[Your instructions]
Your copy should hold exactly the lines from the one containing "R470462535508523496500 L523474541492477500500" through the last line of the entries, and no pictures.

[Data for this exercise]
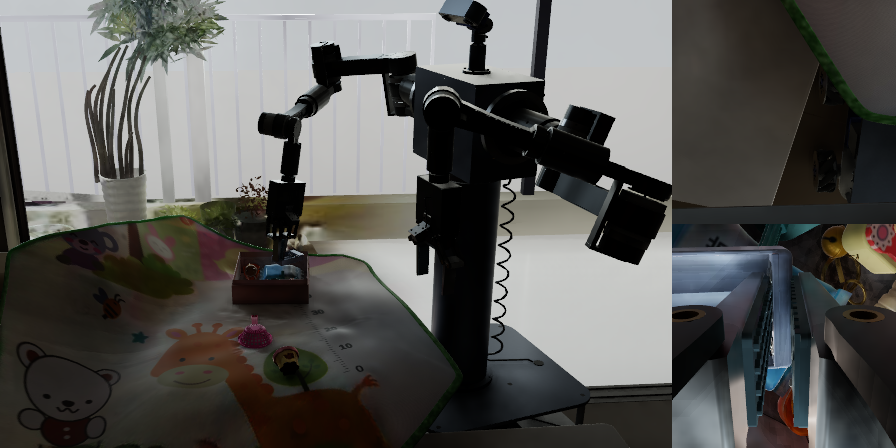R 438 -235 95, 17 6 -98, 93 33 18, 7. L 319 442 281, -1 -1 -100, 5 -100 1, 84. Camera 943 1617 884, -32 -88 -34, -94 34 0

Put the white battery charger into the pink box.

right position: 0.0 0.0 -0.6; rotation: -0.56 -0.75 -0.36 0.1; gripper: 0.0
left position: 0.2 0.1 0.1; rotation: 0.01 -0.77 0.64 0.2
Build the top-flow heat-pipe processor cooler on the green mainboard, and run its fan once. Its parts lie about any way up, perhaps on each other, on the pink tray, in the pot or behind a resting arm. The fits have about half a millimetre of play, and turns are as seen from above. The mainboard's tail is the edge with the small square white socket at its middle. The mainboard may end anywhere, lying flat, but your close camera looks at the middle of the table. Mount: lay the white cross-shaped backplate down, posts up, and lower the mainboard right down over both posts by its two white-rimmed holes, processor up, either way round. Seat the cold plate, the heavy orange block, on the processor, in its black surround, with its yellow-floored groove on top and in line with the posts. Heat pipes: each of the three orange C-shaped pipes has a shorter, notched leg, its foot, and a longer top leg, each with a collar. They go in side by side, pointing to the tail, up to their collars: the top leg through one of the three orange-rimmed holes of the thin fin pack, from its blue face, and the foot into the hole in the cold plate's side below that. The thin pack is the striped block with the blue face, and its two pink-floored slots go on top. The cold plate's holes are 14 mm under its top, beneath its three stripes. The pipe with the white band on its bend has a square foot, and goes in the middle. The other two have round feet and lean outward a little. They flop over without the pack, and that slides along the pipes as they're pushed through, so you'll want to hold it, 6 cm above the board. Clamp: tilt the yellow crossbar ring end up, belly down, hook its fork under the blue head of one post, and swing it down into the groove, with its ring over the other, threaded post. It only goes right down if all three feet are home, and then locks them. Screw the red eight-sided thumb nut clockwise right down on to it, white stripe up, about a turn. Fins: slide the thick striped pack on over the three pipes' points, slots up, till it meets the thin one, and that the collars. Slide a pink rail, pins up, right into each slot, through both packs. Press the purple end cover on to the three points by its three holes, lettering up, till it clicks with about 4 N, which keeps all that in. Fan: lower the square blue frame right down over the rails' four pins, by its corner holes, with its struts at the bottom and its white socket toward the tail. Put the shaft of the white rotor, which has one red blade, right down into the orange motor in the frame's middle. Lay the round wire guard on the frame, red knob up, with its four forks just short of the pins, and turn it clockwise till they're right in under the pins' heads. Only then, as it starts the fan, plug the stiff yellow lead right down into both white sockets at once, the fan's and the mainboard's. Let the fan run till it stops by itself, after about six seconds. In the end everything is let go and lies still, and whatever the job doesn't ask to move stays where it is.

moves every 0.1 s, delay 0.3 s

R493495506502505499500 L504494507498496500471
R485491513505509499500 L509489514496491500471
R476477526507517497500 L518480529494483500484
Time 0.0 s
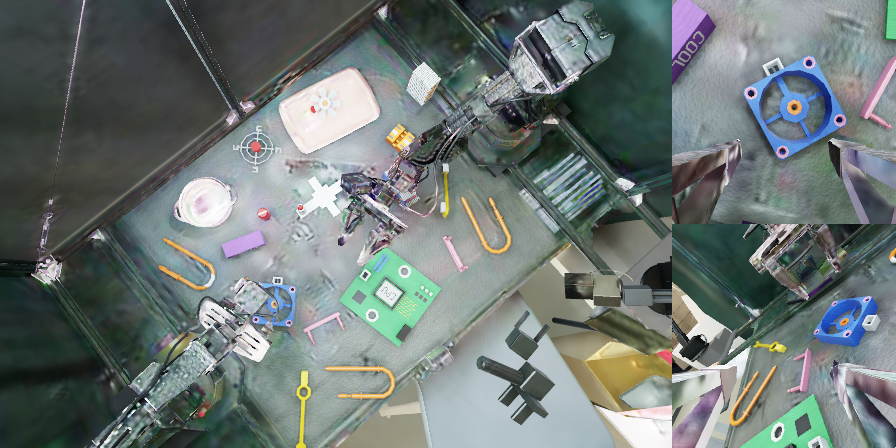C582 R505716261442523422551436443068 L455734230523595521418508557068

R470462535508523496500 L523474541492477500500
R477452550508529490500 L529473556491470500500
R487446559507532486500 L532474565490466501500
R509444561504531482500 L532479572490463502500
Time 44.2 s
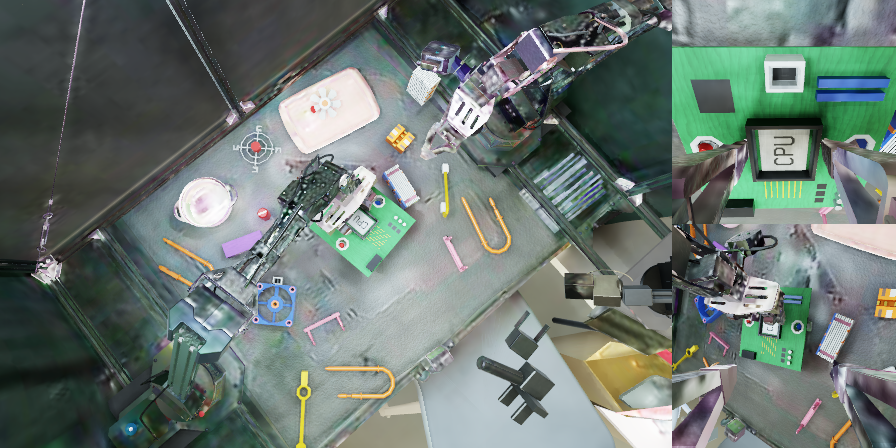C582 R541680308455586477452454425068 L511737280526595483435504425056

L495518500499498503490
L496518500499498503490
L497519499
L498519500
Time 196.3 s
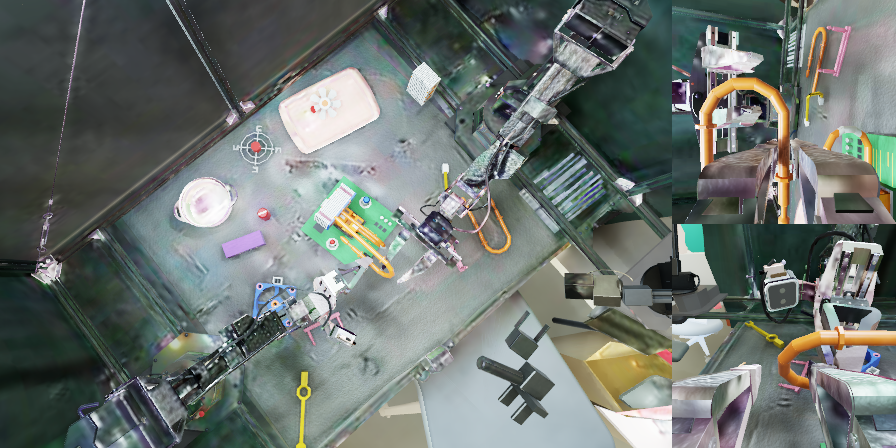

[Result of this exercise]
R470462535508523496500 L523474541492477500500
R477452550508529490500 L529473556491470500500
R487446559507532486500 L532474565490466501500
R509444561504531482500 L532479572490463502500
Time 44.2 s
C582 R541680308455586477452454425068 L511737280526595483435504425056

L495518500499498503490
L496518500499498503490
L497519499
L498519500
Time 196.3 s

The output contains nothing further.